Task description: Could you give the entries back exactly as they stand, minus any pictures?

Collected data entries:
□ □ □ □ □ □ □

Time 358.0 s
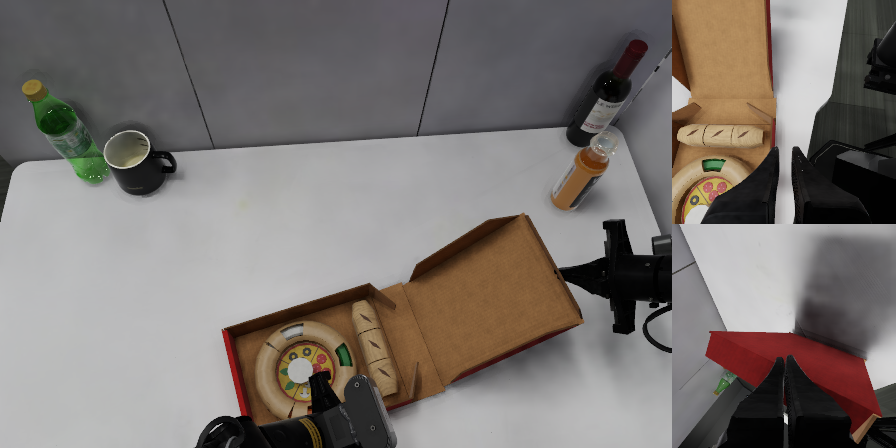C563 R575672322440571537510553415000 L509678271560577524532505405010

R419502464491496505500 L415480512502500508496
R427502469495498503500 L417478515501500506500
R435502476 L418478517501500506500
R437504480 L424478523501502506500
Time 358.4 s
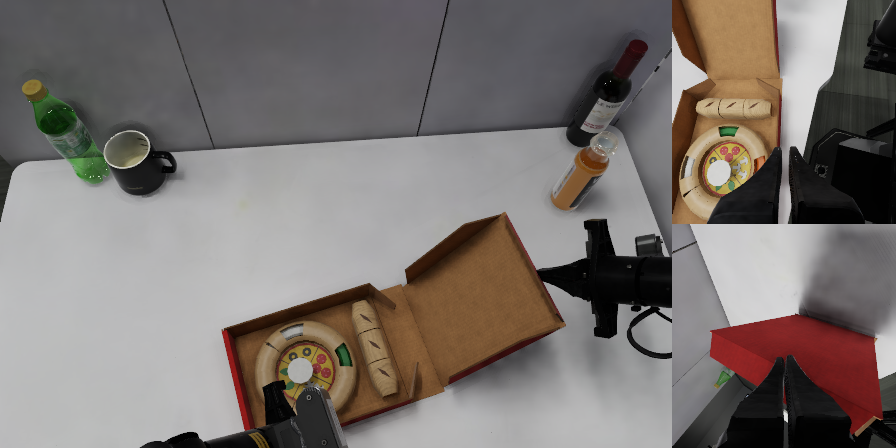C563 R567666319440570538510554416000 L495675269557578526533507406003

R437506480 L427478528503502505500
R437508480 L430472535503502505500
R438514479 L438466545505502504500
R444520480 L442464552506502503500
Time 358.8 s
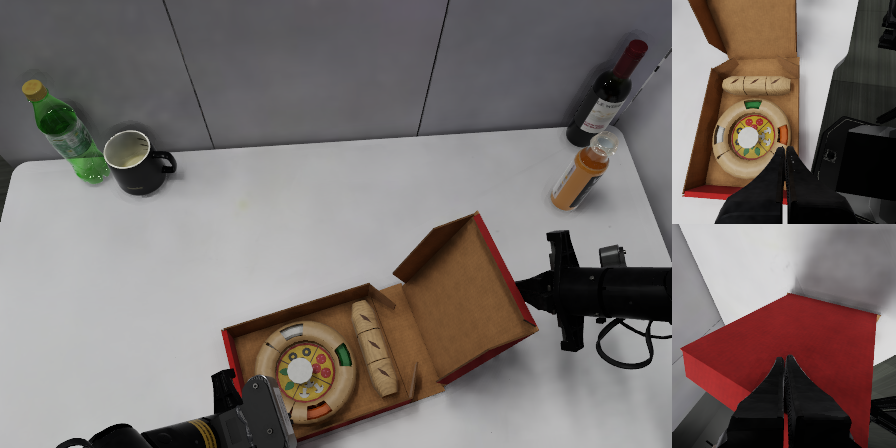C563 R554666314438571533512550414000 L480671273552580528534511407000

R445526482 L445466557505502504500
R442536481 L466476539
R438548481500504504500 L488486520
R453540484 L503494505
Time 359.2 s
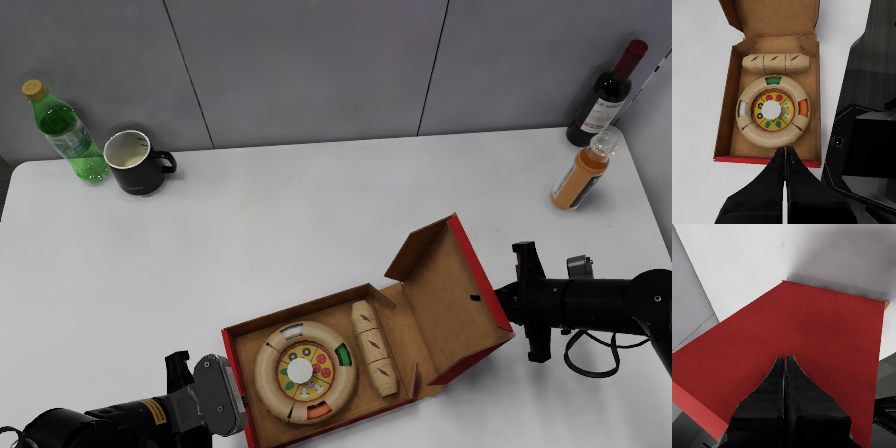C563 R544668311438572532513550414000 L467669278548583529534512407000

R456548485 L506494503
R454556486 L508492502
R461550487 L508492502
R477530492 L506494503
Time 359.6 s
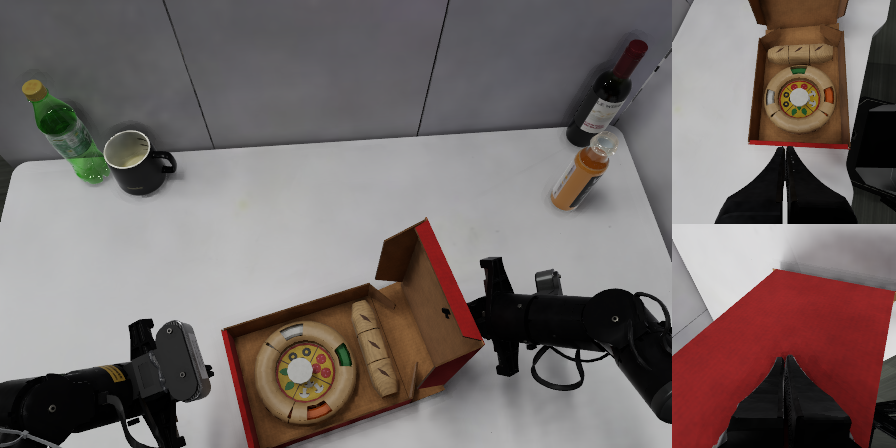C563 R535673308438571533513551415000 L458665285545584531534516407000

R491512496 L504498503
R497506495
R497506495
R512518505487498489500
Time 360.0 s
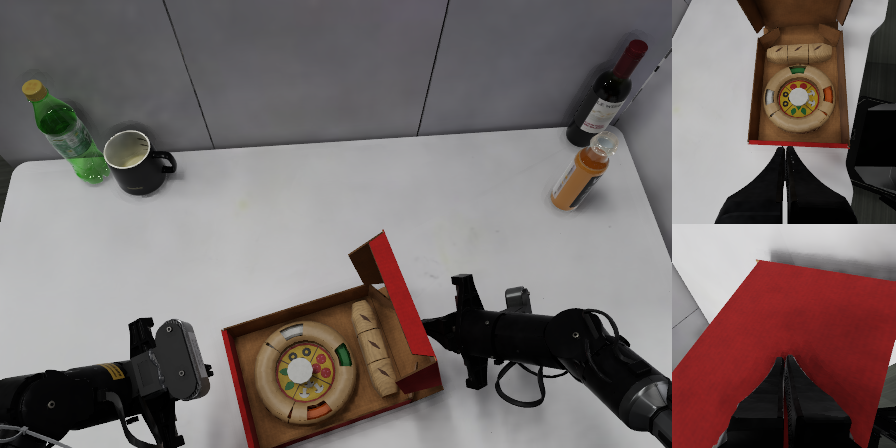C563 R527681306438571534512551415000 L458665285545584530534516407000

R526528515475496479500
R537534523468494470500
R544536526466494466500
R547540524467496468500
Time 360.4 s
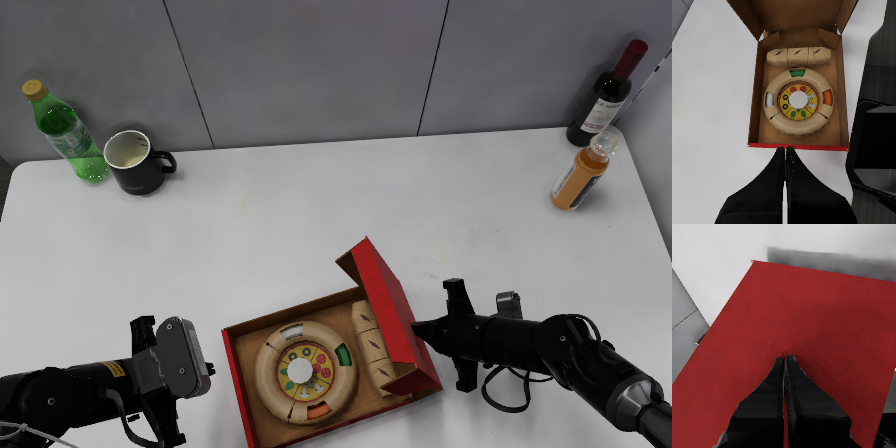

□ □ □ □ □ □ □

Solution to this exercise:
Time 358.0 s
C563 R575672322440571537510553415000 L509678271560577524532505405010

R419502464491496505500 L415480512502500508496
R427502469495498503500 L417478515501500506500
R435502476 L418478517501500506500
R437504480 L424478523501502506500
Time 358.4 s
C563 R567666319440570538510554416000 L495675269557578526533507406003

R437506480 L427478528503502505500
R437508480 L430472535503502505500
R438514479 L438466545505502504500
R444520480 L442464552506502503500
Time 358.8 s
C563 R554666314438571533512550414000 L480671273552580528534511407000

R445526482 L445466557505502504500
R442536481 L466476539
R438548481500504504500 L488486520
R453540484 L503494505
Time 359.2 s
C563 R544668311438572532513550414000 L467669278548583529534512407000

R456548485 L506494503
R454556486 L508492502
R461550487 L508492502
R477530492 L506494503
Time 359.6 s
C563 R535673308438571533513551415000 L458665285545584531534516407000

R491512496 L504498503
R497506495
R497506495
R512518505487498489500
Time 360.0 s
C563 R527681306438571534512551415000 L458665285545584530534516407000

R526528515475496479500
R537534523468494470500
R544536526466494466500
R547540524467496468500
Time 360.4 s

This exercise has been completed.